This page considers the shape of privacy in the 'infotainment economy', considering questions about media spectacles, self-regulation, 'community notification' regarding offenders and outing.

It covers -

  • introduction - some questions about media, government, community and the individual
  • the culture of spectacle - are celebrities and the stigmatised fair game?
  • investigative journalism
  • regulation - consumers, government and self-regulation by the fourth estate in the networked economy
  • rights of publicity and personality -
  • outing - principle and practice in self-disclosure and forced disclosure
  • offender registers - questions about online crime registers, disagreement about spent convictions and 'Megans Law' schemes

section marker     regulation

Most privacy regimes make particular provision for journalism, typically on grounds of free speech or a community 'right to know'. In practice there is substantial self-regulation, marked by

  • respect for media proprietors ("freedom from the press belongs to those who own a press")
  • community acceptance, even encouragement, of activities that breach the privacy of celebrities ("no privacy is the price you pay for fame") or stigmatised groups
  • concern that stronger privacy law and practice will restrict free speech
  • expectations that journalists and media organisations will adhere to professional codes and act responsibly

For Australian regulation see Mark Armstrong's Communications Law (Melbourne: Oxford Uni Press 1999).

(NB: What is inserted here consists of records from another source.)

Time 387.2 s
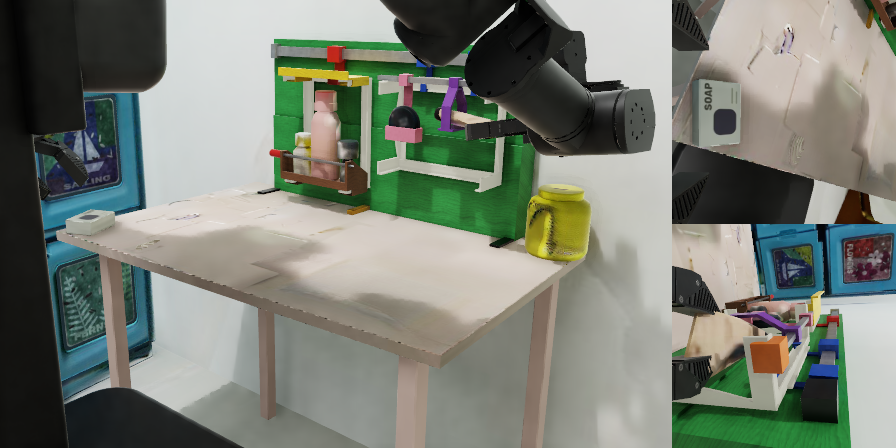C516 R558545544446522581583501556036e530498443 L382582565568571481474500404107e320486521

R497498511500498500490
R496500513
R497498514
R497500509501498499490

The Australian Press Council's Privacy Standards statement notes that the 2001 federal legislation

provides an exemption for acts done or practices engaged in by a media organisation in the course of journalism, if the media organisation is publicly committed to observing standards that deal with privacy in the context of the activities of a media organisation, and those standards have been published in writing either by the organisation or a body representing a class of media organisations.

It indicates that

In gathering news, journalists should seek personal information only in the public interest.

In doing so, journalists should not unduly intrude on the privacy of individuals and should show respect for the dignity and sensitivity of people encountered in the course of gathering news ...

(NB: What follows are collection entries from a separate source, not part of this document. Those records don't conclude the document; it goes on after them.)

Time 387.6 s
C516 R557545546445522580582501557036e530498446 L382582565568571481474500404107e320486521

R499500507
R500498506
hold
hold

Public figures necessarily sacrifice their right to privacy, where public scrutiny is in the public interest. However, public figures do not forfeit their right to privacy altogether. Intrusion into their right to privacy must be related to their public duties or activities

and that

the media organisation should provide a reasonable and swift opportunity for a balancing response in the appropriate section of the publication.

A media organisation should make amends for publishing any personal information that is found to be harmfully inaccurate.

Critics have responded that in practice such aspirational statements are regarded with a shrug or a wink. In 2005 the Australian Communications & Media Authority (ACMA) released its Privacy Guidelines for Broadcasters (PDF), offering broad and selective guidance for commercial broadcasters and for the public sector broadcasters.

For New Zealand see Media Law in New Zealand (Auckland: Oxford Uni Press 1999) by John Brown & Ursula Cheer. Insights into the UK regime are provided by Joshua Rozenberg's Privacy and the Press (Oxford: Oxford Uni Press 2004).

section marker     rights of publicity and personality?

Proposals for a 'right of publicity' or 'right of personality' are situated at the intersection of intellectual property and privacy.

section marker     outing

Some sense of complexities is provided by considering outing, an essentially political practice involving involuntary public disclosure of sexual preferences or relationships in environments where particular activities may be illegal (as in Tasmania until last decade) or deeply stigmatised.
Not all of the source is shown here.